Revisiting the Wild Weekend episode where Ice Lou plays basketball at Master P’s house and gets his shoes laced by the worldwide international godfather gangsta pimp Mello-T recently has inspired me to see if I can unearth anything by the Mississippi rap pioneer thats cropped up since The Martorialist’s priceless posts on him from 2010.
I’m having a hard time weighing up whether I should pay for this Mississippi Legend cd he released in 2011. On the one hand he has a song about a stripper coming out the closet and another which samples what I want played when I’m made fly the shuttle into the sun after spotting 3-d 2pac & Liberace playing Streets Of Rage through one of Sputnik’s portholes, on the other hand theres stuff like a Ha remake so true to the original it makes you wonder why he bothered at all. Be Axel, not Atomic.
His record shop/label’s Family Tree compilation from 1999 is pretty good though and possibly even worth it’s extortionate price tag on Amazon. As well as a fair few previously unreleased Wildliffe Society bangers it even has 2 solo songs by Treasure, someone most of us who watched the episode assumed was just being strung along with rapper pipe dreams by Mello, her Jesus Christ.

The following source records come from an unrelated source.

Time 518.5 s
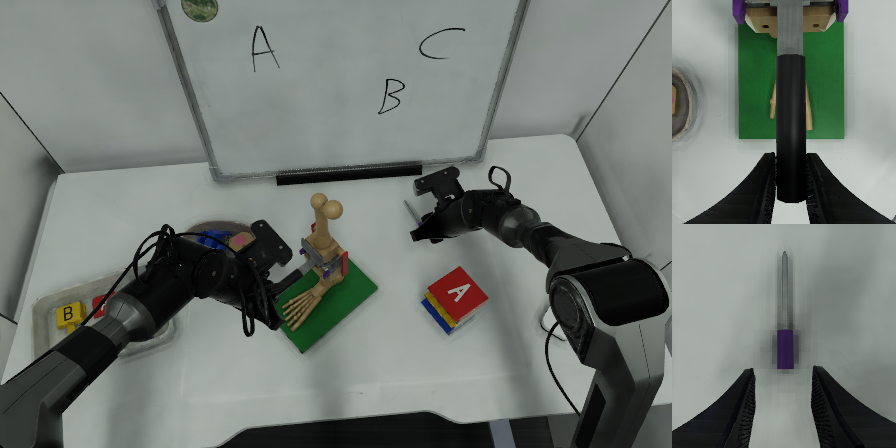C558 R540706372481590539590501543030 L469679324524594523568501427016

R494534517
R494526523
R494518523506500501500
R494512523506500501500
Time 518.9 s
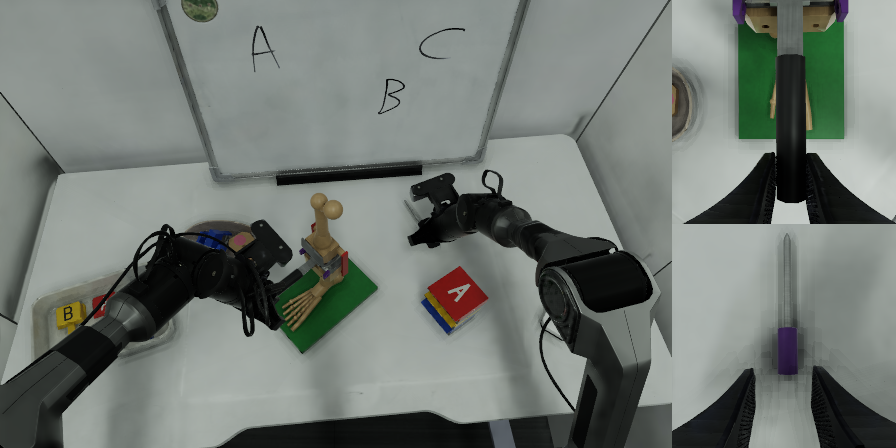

I suspect he never got round to setting a date for the wedding though.
As novel as hearing the now well-worn “rapping = sex” concept from a female perspective is, I’m not quite enlightened enough to not find “the head of my pen is sensitive, it gets all exited when i give, it a handjob it starts to throb, the ink starts coming out in blobs all over the paper” somewhat nauseating tbh, however well executed.
Considering my last post contained two songs with enough comedy t-shirt slogan fodder to last the next two world cups and my less than kosher attitude to browbeaten women expressing their sexuality through rapping, a good conscientous, Gaurdian reading, chickpea stewing right’un like your boy should probably feel a ways about this being my favourite song off the comp. Theres still jew-els for the wary though:
“get your hair done, get your nails did, get some new shoes for your kid”

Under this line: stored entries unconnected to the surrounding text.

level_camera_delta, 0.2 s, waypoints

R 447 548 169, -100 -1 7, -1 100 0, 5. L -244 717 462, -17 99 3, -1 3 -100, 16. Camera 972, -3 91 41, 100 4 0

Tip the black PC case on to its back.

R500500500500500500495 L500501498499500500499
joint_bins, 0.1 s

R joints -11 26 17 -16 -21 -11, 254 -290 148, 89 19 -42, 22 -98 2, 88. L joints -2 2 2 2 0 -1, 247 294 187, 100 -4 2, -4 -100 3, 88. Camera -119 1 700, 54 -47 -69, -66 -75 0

I’ll leave the asking myself questions severely for now though as theres also a token ’90s gangsta rap conscious album cut (TM Too Short) to address the karmic balance. While it is undeniable fact that no one rapped about dealing crack cocaine like the acne ridden teenage character from The Simpsons til The Clipse came along, one or two mischevous upstarts like Mello-T gave their “feed poison to those who could very well be my kin” angle a dry run before those groundbreaking Virginia virtuosos made it Art. Granted, it probably would be a downer if an old secondary school teacher approached you wanting to reenact the Woodrow skit but man is that shit hilarious when its a particularly cuntish one getting thrown out a strip club with vomit on his shirt. On a weeknight, no less.
Unfortunately the only previews of his bizzare collabo with middle aged MD, Dr Frank McCune…

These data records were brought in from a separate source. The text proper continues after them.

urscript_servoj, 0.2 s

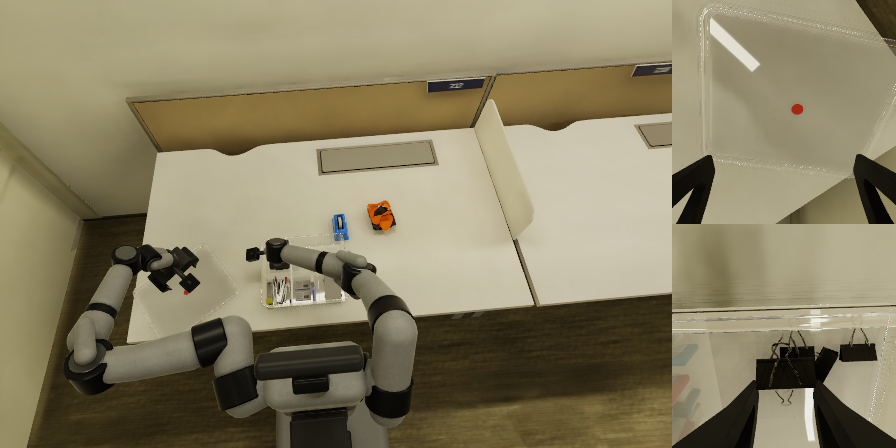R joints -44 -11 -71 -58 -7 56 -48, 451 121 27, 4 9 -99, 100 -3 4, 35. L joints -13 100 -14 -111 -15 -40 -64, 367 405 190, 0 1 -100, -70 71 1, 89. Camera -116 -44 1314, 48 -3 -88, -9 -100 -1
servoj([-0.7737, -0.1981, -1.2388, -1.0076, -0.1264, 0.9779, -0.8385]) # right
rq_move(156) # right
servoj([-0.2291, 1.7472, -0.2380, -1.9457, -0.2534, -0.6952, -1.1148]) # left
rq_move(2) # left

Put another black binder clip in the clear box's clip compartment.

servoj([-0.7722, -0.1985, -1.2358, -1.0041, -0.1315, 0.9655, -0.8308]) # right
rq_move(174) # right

I could find were on itunes and seem to have been taken down. Thats a shame cos according to Martha’s customer review from cduniverse.com, Transition “is the solution to the universal disparities suffered by people of color through the diaspora” – a far more convincing argument than any of Nas’s fully-baked mumbles on how making a song about a trolling right wing pundit is basically the same as Malcolm, Martin & Huey painting the white house black after pissing on John Wayne’s grave.